Le cause sono molte. La tecnologia ha reso obsolete diverse mansioni tradizionali, selezionando un’élite ben preparata e ben formata, e condannando la base a lavori duri, ripetitivi, frustranti, che lasciamo volentieri agli immigrati, talora in condizioni di semischiavitù. Poi è arrivata la pandemia. I lock-down hanno indotto molti a un cambio di paradigma. Il boom del lavoro da casa e l’introduzione del reddito di cittadinanza hanno fatto il resto. Così siamo diventati la società delle dimissioni (incentivate dalla disparità fiscale crescente tra autonomi e dipendenti). O del «quiet quitting»: che non significa lasciare in silenzio, ma fare il meno possibile.

I nuovi strumenti non sono necessariamente negativi; però non possono diventare nuovi dogmi ideologici. Quello che chiamiamo smart working apre spazi per occuparsi dei propri cari, migliora la qualità della vita, riduce i costi delle aziende e il traffico delle grandi città; però ci sono lavori che non possono essere parcellizzati, ridotti a pezzetti che ognuno può costruire per conto proprio, come ai tempi del cottimo, ma richiedono il confronto, lo scambio di idee, lo sforzo collettivo. Tenere una lezione, presentare un libro, condurre un convegno, organizzare una riunione, esaminare un candidato, tutto si può fare anche on line; ma non sarà mai la stessa cosa che farlo di persona, guardando gli interlocutori negli occhi.

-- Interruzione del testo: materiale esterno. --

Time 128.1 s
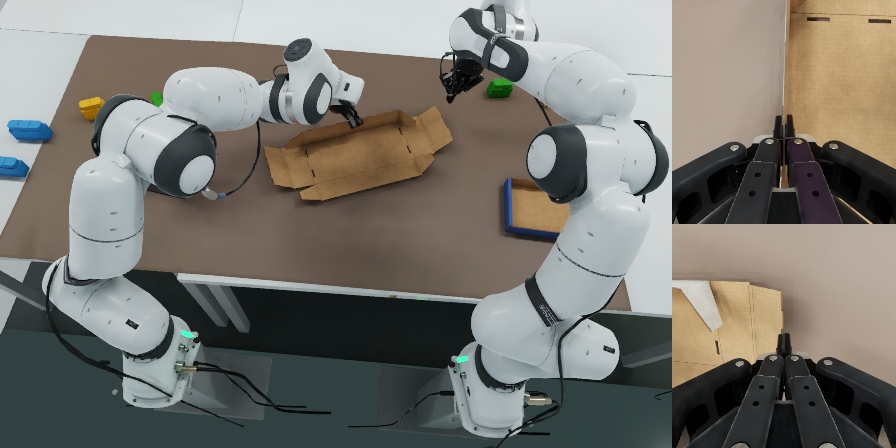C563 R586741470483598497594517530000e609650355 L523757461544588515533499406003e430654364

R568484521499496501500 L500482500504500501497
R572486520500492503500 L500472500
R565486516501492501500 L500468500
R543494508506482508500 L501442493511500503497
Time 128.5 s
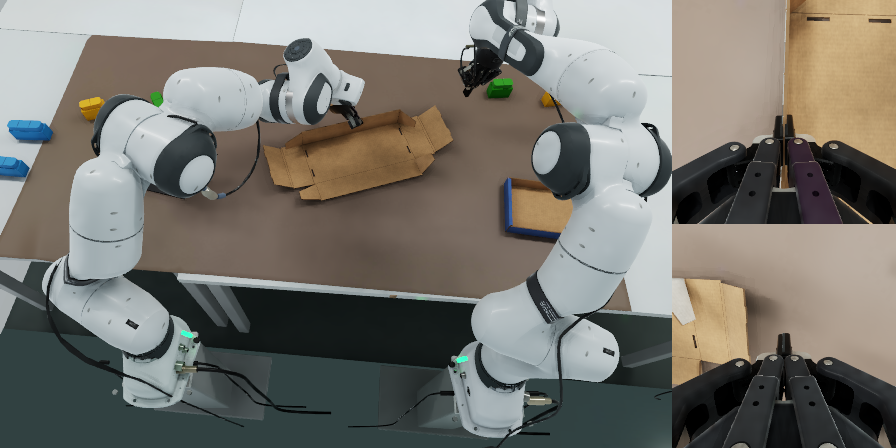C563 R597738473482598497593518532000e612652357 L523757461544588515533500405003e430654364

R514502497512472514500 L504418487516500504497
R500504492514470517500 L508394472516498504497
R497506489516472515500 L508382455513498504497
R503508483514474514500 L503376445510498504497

Quello che chiamiamo reddito di cittadinanza esiste in tutti i grandi Paesi europei; sostenere — non stipendiare — chi non può lavorare e anche chi non trova lavoro è giusto; ma è evidente che in Italia se ne è fatto un uso distorto. Non tanto per le truffe; quelle possono essere smascherate e punite. Ma se la mentalità è chiedere il reddito appena terminati gli studi, con la prospettiva di arrotondare in nero, si crea un meccanismo che rende il cittadino dipendente dalla politica, e mai davvero autonomo e libero nelle proprie scelte.

Resta da chiedersi perché. Perché vita e lavoro sembrano due lame di forbice destinate ad allontanarsi sempre di più. Ognuno ha la propria spiegazione, spesso vera: la prevalenza della Rete e della vita virtuale; la crisi dei lavori del ceto medio, dal posto in banca alla cattedra di insegnante; l’erosione dei salari e dei diritti. Di sicuro si è esagerato con la precarietà, con questa filosofia per cui il posto fisso è finito per sempre, ogni anno si cambia mestiere, i contratti devono essere flessibili, si fa un tratto di strada con un’impresa o con un gruppo di lavoro e poi si cambia; ma così, accanto a pochi percorsi remunerativi, si crea un’incertezza perenne, si affossa la previdenza, e soprattutto si spezzano i legami che univano il lavoratore a un’azienda e a una comunità.

Forse però è ancora più grave che si sia infranta l’idea che a un merito corrisponda un beneficio. Che studiare, formarsi, impegnarsi consenta di migliorare la propria condizione. Che il lavoro non sia meno importante della rendita, e i soldi si facciano appunto con il lavoro, non solo con altri soldi. Che tra il neoassunto e il manager ci sia un’inevitabile e giusta differenza, ma non l’abisso che separa un paria da un bramino, chi ha un tfr da poche migliaia di euro da chi riceve bonus milionari, magari dopo aver fallito.

Resta da capire se la voglia di lavorare è come il coraggio secondo don Abbondio, e chi non ce l’ha non se la può dare. O se invece la politica, le aziende, la società, le famiglie, le coscienze individuali sono ancora in grado di risvegliare dentro di noi una scintilla di quell’energia, di quell’orgoglio, di quel gusto del lavoro ben fatto senza cui il nostro Paese è destinato a ridursi a un parco giochi per stranieri, che magari amano l’Italia, ma non rispettano noi italiani.